Mercredi, l’Egypte a annoncé qu’un "consensus" avait été atteint concernant les membres du comité technocratique palestinien chargé de superviser la gestion de la bande de Gaza dans le cadre du plan américain.
L’émissaire de l’ancien président Donald Trump, Steve Witkoff, a affirmé que la "phase 2" du plan avait démarré, avec un objectif primordial : le désarmement du Hamas. « Nous passons du cessez-le-feu à la démilitarisation et à la reconstruction de Gaza », a-t-il déclaré via le réseau social X.
Ainsi, le gouvernement égyptien a levé le voile sur la composition du comité technique de 15 membres, lequel serait chargé de l’administration de la région sur le modèle d’un Conseil de la paix supervisé par Donald Trump lui-même. Ce projet, décrit en 20 points, a été présenté après une période de conflit intense.
La phase 2 établira une gouvernance technocratique transitoire via le Comité national pour l’administration de Gaza (NCAG) et mettra en exergue la nécessité d’un désarmement complet, en insistant sur le respect des obligations par le Hamas, notamment concernant le retour d’un otage, Ran Gvili, dont le corps reste introuvable. Witkoff a prévenu que tout manquement à cette exigence pourrait déclencher des conséquences graves.

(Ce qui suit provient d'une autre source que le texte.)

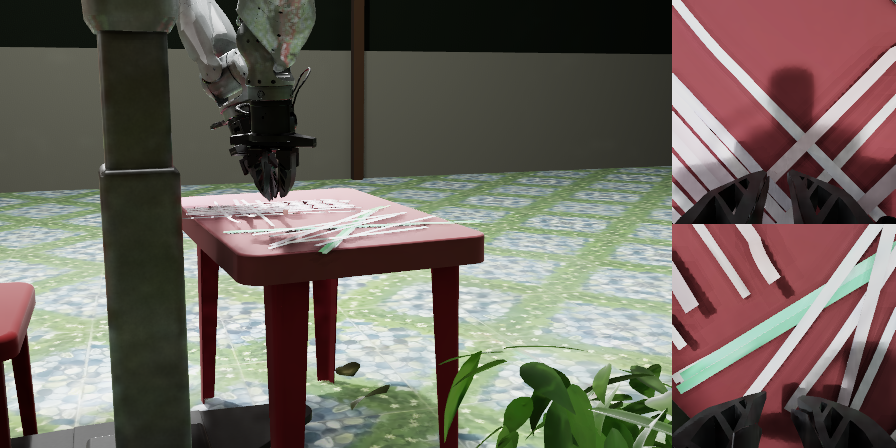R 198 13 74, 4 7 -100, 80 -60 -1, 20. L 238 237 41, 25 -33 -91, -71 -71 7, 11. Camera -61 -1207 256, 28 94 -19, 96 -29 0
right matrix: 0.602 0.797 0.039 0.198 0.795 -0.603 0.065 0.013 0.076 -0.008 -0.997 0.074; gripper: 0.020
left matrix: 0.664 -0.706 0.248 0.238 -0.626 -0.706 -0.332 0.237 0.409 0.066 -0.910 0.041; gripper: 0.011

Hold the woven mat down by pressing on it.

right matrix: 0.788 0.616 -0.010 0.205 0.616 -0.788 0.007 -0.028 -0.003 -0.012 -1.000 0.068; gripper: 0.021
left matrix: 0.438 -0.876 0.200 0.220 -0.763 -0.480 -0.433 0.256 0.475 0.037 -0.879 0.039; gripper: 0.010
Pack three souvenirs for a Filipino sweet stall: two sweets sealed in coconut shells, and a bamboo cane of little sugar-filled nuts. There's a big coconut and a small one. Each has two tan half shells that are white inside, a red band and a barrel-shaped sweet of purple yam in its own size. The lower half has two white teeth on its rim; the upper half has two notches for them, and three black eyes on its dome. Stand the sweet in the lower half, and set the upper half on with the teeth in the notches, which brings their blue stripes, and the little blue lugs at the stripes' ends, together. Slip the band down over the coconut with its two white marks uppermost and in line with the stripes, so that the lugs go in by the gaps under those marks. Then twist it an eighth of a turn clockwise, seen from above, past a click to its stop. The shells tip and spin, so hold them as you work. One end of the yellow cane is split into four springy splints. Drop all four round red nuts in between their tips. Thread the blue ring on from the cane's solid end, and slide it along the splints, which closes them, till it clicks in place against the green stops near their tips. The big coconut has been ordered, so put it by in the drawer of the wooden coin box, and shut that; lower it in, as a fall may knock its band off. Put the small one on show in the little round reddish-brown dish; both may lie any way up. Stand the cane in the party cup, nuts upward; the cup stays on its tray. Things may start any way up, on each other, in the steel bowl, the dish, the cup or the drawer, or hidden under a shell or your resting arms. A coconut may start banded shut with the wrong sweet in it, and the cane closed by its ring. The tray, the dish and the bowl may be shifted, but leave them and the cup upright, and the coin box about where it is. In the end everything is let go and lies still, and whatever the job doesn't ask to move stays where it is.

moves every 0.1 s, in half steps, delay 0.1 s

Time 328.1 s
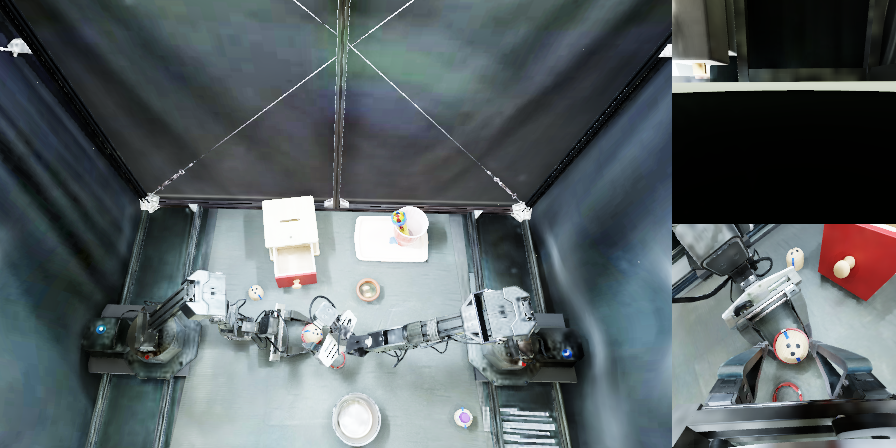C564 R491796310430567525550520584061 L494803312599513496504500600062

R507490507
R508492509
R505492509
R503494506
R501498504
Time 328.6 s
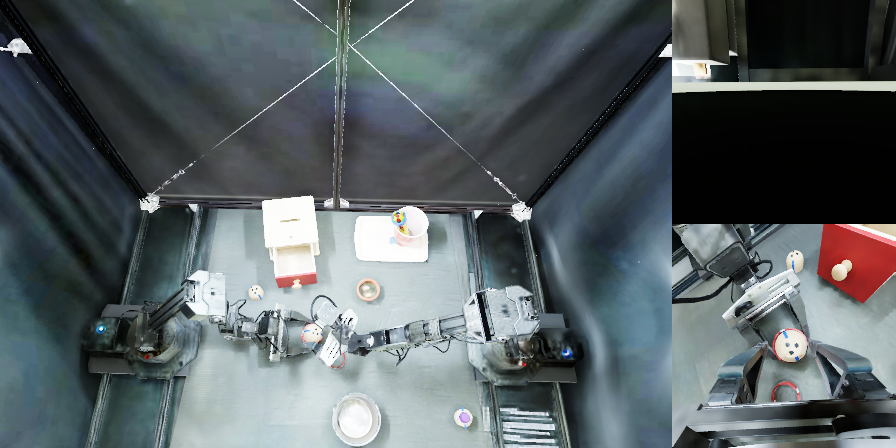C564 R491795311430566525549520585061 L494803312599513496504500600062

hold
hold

Un soutien mutuel au sein des acteurs palestiniens
Des mouvements palestiniens, dont le Hamas et la présidence palestinienne, ont manifesté leur soutien au comité technocratique. Dans une déclaration conjointe, ils ont mis en avant leur accord pour la formation de cette administration transitoire. Selon les informations de WAFa, la présidence de Mahmoud Abbas considère cela comme une avancée significative.
Concernant la direction du comité, deux noms sont en lice : Ali Shaath et Majed Abou Ramadan. Il est essentiel qu’un accord soit trouvé entre le Fatah et le Hamas pour garantir un soutien unifié au comité et à ses efforts.

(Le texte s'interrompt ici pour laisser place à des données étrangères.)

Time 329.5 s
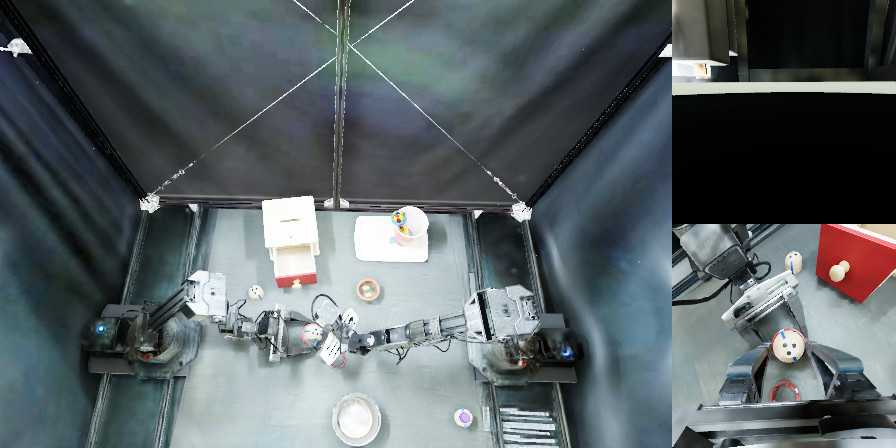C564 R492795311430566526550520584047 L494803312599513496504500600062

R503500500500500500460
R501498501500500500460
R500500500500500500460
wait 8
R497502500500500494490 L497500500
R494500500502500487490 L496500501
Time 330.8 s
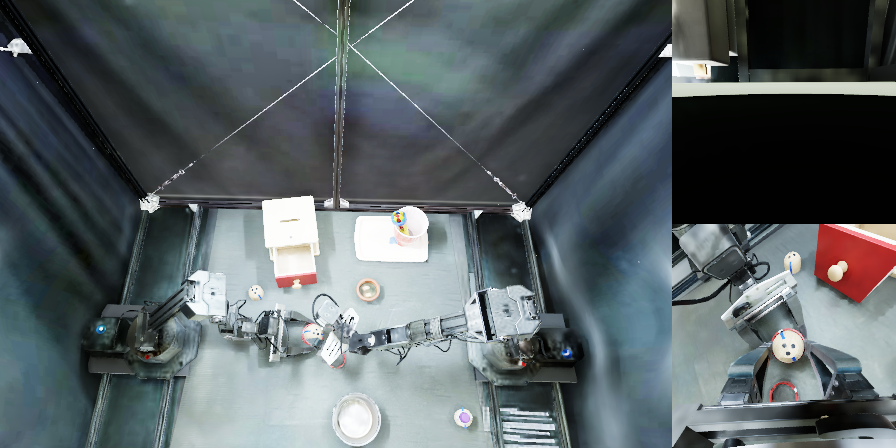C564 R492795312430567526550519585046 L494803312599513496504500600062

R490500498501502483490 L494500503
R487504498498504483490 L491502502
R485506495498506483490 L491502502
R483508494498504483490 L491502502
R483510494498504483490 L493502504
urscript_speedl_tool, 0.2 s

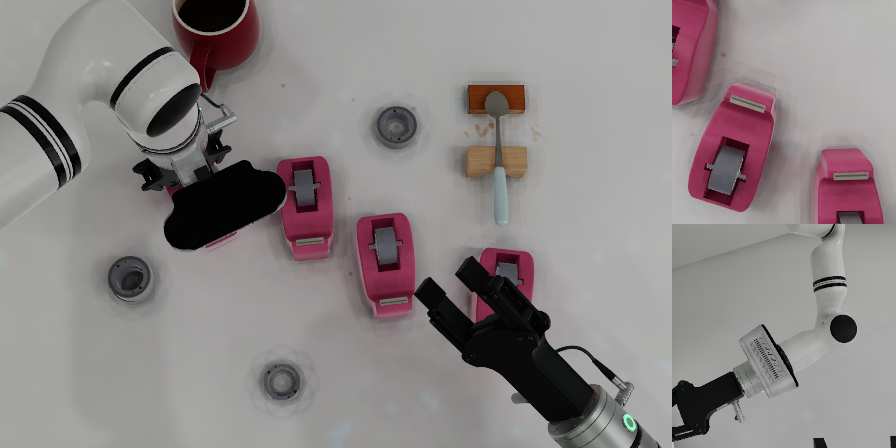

Les discussions se concentrent également sur le retrait des forces israéliennes, la réouverture du point de passage de Rafah et l’entrée de l’aide humanitaire en provenance d’Égypte, soulignant ainsi l’interconnexion entre la gestion politique et les besoins urgents de la population.

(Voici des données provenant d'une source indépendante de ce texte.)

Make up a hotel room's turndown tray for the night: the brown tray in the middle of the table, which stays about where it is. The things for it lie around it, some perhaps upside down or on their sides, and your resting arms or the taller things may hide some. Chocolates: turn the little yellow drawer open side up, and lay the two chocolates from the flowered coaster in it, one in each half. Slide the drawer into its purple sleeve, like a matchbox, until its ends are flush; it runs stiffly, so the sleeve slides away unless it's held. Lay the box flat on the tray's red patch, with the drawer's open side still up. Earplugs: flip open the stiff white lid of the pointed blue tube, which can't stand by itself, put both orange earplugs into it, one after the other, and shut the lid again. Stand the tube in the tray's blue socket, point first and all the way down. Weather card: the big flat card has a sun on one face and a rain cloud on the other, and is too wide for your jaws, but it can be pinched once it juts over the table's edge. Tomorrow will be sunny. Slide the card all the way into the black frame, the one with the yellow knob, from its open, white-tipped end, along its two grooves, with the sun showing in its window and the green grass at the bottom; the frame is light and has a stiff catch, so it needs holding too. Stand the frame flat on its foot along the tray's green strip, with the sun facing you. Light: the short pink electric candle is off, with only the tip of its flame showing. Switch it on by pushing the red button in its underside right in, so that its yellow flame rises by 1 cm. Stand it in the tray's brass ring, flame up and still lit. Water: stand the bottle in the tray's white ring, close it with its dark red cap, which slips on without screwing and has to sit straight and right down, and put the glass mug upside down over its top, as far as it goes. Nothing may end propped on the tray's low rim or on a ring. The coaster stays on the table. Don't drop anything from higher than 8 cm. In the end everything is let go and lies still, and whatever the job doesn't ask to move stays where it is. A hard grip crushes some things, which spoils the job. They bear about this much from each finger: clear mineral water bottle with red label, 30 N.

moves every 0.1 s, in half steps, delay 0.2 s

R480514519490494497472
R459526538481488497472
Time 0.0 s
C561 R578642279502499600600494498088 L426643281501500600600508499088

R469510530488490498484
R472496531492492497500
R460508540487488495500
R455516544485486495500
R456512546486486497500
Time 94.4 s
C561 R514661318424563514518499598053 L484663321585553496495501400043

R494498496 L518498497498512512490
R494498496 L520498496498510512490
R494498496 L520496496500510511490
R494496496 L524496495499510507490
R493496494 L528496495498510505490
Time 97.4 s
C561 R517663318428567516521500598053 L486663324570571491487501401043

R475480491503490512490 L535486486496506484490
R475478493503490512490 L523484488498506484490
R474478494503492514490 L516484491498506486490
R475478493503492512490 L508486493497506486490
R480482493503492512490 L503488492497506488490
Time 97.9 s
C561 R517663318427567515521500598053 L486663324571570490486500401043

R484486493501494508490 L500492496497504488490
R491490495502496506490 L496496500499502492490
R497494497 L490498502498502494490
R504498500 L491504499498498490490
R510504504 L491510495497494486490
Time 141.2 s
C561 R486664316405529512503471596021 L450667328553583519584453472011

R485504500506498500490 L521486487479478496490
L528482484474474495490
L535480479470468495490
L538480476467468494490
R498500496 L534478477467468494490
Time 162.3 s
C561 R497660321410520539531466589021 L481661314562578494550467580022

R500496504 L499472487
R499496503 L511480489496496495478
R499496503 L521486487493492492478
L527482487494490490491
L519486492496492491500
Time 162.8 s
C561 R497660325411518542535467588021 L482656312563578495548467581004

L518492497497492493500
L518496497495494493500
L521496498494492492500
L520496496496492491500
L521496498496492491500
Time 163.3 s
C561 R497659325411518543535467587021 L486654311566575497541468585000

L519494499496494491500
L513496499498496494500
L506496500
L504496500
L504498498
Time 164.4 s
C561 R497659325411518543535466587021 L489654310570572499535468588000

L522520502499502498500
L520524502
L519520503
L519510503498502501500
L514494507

Les réactions des experts sont variées, certains voient d'un bon œil cette initiative comme un espoir pour une gouvernance pacifique, tandis que d'autres restent sceptiques quant à la volonté réelle du Hamas de se conformer aux exigences du plan. Les jours à venir pourraient révéler si cette phase 2 se traduira par des avancées concrètes ou si elle ne restera qu'une promesse non tenue.